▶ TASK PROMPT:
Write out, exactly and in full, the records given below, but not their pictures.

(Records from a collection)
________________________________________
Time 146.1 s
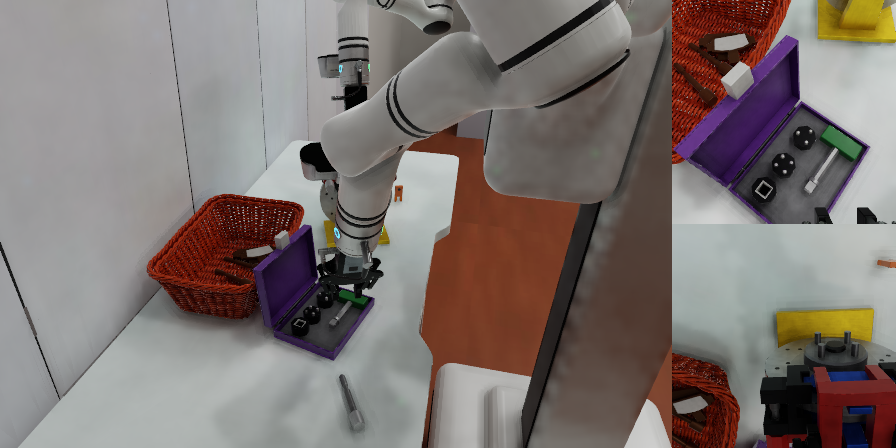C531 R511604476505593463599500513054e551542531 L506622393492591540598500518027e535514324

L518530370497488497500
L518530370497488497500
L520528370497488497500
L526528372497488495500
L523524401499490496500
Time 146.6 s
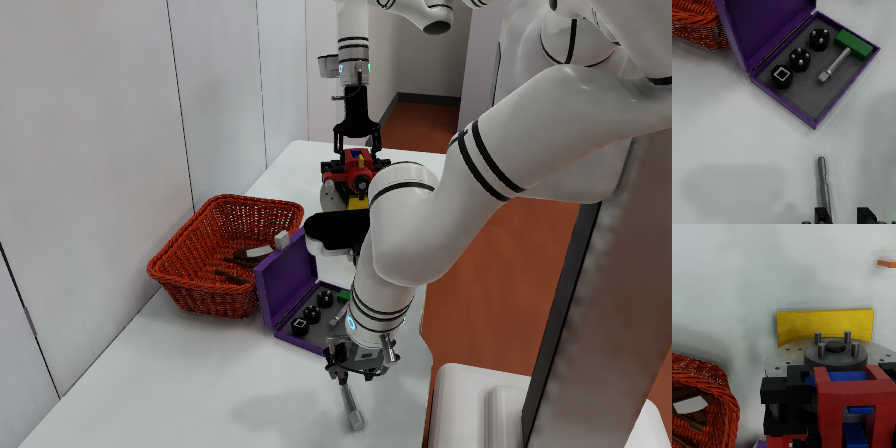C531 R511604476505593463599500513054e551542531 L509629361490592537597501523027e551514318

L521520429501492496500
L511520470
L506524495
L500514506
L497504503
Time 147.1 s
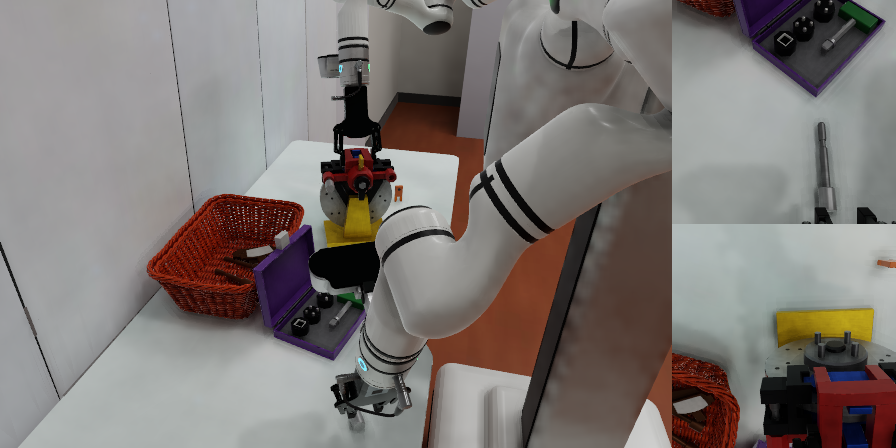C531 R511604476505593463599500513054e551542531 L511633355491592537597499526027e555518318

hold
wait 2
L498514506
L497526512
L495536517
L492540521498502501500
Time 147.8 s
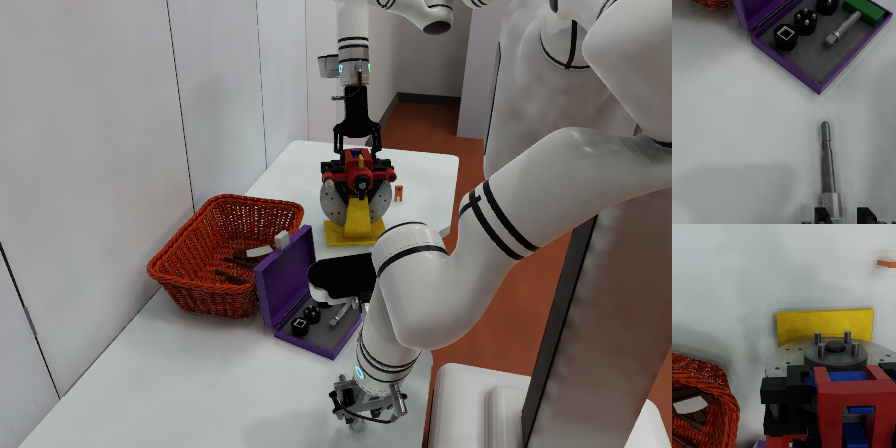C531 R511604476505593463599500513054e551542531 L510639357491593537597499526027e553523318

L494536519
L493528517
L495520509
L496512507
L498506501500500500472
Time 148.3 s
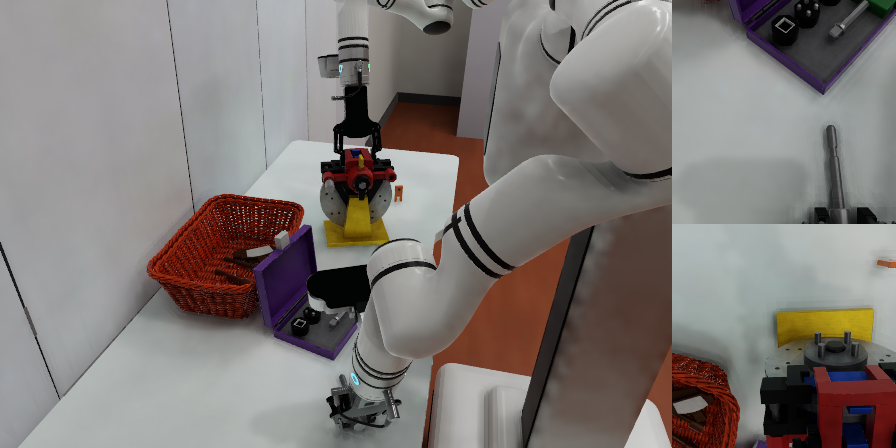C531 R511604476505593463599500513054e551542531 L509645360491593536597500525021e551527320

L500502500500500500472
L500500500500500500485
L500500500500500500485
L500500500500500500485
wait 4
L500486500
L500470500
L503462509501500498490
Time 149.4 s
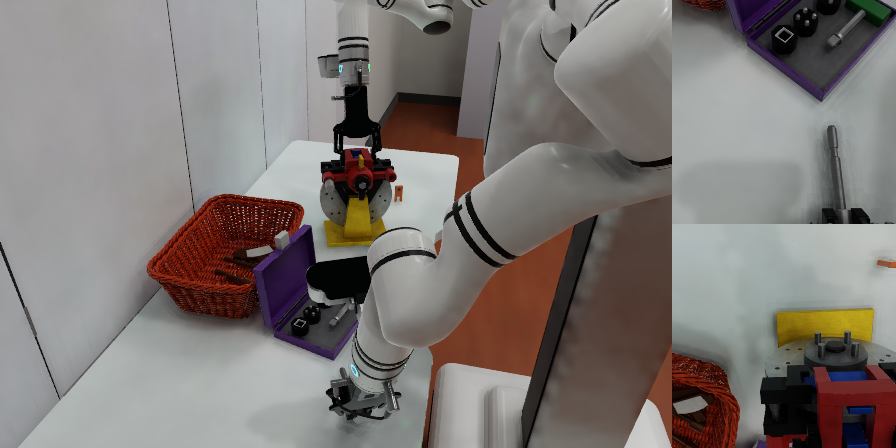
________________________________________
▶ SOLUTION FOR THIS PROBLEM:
Time 146.1 s
C531 R511604476505593463599500513054e551542531 L506622393492591540598500518027e535514324

L518530370497488497500
L518530370497488497500
L520528370497488497500
L526528372497488495500
L523524401499490496500
Time 146.6 s
C531 R511604476505593463599500513054e551542531 L509629361490592537597501523027e551514318

L521520429501492496500
L511520470
L506524495
L500514506
L497504503
Time 147.1 s
C531 R511604476505593463599500513054e551542531 L511633355491592537597499526027e555518318

hold
wait 2
L498514506
L497526512
L495536517
L492540521498502501500
Time 147.8 s
C531 R511604476505593463599500513054e551542531 L510639357491593537597499526027e553523318

L494536519
L493528517
L495520509
L496512507
L498506501500500500472
Time 148.3 s
C531 R511604476505593463599500513054e551542531 L509645360491593536597500525021e551527320

L500502500500500500472
L500500500500500500485
L500500500500500500485
L500500500500500500485
wait 4
L500486500
L500470500
L503462509501500498490
Time 149.4 s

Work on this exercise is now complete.